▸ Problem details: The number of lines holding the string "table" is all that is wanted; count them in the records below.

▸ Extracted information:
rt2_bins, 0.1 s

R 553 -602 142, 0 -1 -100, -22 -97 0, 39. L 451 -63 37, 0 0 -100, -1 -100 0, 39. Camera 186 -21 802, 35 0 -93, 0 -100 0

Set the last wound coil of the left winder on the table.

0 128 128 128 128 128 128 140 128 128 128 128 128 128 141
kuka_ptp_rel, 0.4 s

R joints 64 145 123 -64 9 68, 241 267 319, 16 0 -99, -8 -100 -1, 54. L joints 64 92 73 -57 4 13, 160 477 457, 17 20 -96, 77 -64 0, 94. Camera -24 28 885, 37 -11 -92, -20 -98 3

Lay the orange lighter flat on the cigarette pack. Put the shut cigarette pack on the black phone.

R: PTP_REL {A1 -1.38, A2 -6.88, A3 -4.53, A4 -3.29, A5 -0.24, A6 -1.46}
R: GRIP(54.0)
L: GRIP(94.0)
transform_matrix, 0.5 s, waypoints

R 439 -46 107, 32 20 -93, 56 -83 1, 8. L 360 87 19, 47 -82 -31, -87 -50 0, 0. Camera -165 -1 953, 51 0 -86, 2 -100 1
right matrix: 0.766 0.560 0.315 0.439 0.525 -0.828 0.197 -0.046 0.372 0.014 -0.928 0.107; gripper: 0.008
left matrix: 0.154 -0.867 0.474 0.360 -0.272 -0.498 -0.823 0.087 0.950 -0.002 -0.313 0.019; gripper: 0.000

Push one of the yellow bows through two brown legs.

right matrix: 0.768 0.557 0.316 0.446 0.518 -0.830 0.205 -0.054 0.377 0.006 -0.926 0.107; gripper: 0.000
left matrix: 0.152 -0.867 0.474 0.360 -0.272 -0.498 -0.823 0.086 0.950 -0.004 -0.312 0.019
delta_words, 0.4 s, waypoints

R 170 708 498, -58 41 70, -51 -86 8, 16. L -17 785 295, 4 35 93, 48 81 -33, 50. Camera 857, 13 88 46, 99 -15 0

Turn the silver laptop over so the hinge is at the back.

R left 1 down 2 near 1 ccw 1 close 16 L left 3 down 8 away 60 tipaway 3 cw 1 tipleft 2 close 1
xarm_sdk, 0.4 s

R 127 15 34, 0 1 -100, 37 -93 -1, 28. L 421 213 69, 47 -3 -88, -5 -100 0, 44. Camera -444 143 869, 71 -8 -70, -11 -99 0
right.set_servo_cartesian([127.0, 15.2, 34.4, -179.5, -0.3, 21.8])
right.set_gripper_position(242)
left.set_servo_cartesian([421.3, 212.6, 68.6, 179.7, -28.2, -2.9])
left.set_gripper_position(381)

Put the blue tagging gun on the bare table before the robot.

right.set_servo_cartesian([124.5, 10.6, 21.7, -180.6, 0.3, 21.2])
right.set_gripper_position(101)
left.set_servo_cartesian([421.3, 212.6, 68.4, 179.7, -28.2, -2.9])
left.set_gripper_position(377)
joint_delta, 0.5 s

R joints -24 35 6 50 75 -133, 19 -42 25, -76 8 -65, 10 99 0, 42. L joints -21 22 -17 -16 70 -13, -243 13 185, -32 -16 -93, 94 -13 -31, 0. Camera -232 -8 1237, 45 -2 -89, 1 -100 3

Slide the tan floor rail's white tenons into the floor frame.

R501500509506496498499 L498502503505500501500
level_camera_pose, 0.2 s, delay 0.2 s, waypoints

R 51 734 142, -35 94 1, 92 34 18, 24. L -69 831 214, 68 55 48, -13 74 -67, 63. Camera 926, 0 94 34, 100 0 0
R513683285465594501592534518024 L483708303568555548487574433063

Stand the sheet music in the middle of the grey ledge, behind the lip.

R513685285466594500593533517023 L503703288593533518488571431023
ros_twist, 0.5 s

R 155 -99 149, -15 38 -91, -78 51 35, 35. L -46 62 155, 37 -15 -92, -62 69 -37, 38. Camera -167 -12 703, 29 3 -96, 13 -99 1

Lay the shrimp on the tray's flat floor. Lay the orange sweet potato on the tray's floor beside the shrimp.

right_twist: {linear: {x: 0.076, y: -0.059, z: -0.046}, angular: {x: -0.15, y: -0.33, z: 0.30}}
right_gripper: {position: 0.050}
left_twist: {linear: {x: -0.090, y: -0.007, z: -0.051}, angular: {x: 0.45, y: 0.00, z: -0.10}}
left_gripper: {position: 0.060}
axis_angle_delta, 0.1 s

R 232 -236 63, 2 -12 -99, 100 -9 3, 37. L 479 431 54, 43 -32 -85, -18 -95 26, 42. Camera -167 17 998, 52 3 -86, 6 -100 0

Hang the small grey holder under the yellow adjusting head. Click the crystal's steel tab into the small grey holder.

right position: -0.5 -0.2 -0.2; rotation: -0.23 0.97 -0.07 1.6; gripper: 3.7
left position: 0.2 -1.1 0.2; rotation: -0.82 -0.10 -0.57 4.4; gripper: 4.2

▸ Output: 2